Revolutionary treatment breakthroughs discovered by the Fordham Laboratory for Familial Dysautonomia Research have helped children and adults with FD live healthier lives with greatly improved autonomic stability.
The hallmark of these treatments is that they treat the underlying cause of the disease, rather than just treat the symptoms.
Prior to these systemic treatments, the medical community could only rely on a variety of individual treatments for individual symptoms. For example, to combat low blood pressure, patients were prescribed Florinef. To combat high blood pressure, patients were prescribed Clonidine. Even today, to combat chronic morning nausea, some patients use Valium daily.
Note that patients taking daily Valium and some other medications to treat individual symptoms do not experience the benefit of the treatments outlined below.

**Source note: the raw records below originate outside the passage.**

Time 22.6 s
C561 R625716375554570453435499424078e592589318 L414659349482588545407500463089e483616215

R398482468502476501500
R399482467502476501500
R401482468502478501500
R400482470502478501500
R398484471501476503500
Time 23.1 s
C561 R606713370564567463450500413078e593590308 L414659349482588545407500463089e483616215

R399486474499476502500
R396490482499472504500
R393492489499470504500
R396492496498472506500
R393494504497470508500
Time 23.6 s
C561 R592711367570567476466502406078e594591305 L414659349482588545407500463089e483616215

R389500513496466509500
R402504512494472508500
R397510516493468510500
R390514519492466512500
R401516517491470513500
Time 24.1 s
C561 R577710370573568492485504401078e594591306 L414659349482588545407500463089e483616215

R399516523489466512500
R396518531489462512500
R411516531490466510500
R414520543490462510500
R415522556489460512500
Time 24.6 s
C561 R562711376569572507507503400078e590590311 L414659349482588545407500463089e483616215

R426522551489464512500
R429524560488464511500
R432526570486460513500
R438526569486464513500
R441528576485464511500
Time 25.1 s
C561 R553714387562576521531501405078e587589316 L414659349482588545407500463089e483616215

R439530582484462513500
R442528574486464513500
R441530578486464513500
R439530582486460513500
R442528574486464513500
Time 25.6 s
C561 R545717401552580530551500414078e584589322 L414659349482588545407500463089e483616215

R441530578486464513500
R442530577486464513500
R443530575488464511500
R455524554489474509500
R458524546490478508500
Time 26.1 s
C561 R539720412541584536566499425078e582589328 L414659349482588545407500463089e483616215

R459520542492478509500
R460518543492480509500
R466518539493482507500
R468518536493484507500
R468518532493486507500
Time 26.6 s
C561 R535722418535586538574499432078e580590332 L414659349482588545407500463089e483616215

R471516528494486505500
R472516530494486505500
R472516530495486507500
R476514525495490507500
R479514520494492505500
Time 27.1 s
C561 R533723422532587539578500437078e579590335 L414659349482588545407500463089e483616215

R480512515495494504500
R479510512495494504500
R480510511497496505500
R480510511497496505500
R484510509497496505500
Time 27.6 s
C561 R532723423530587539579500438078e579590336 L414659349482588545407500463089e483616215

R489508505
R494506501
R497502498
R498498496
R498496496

The development of these treatments followed the ground-breaking discovery of the FD gene mutation in 2001. The Fordham Laboratory for Familial Dysautonomia Research became the first group in the world to submit a paper demonstrating that Familial Dysautonomia is caused by mutations in the IKBKAP (now known as ELP1) gene. This historic discovery meant that carrier testing and prenatal screening of the general population was possible. Click here and here to learn more.
Because of the FD-causing mutation, individuals with FD make insufficient amounts of the protein, IKAP (now known as ELP1), which is encoded by the IKBKAP (now known as ELP1) gene. Research is directed toward finding treatments that will: 1) increase the levels of the functional IKAP (now known as ELP1) protein in FD patients and 2) promote autonomic stability in these individuals.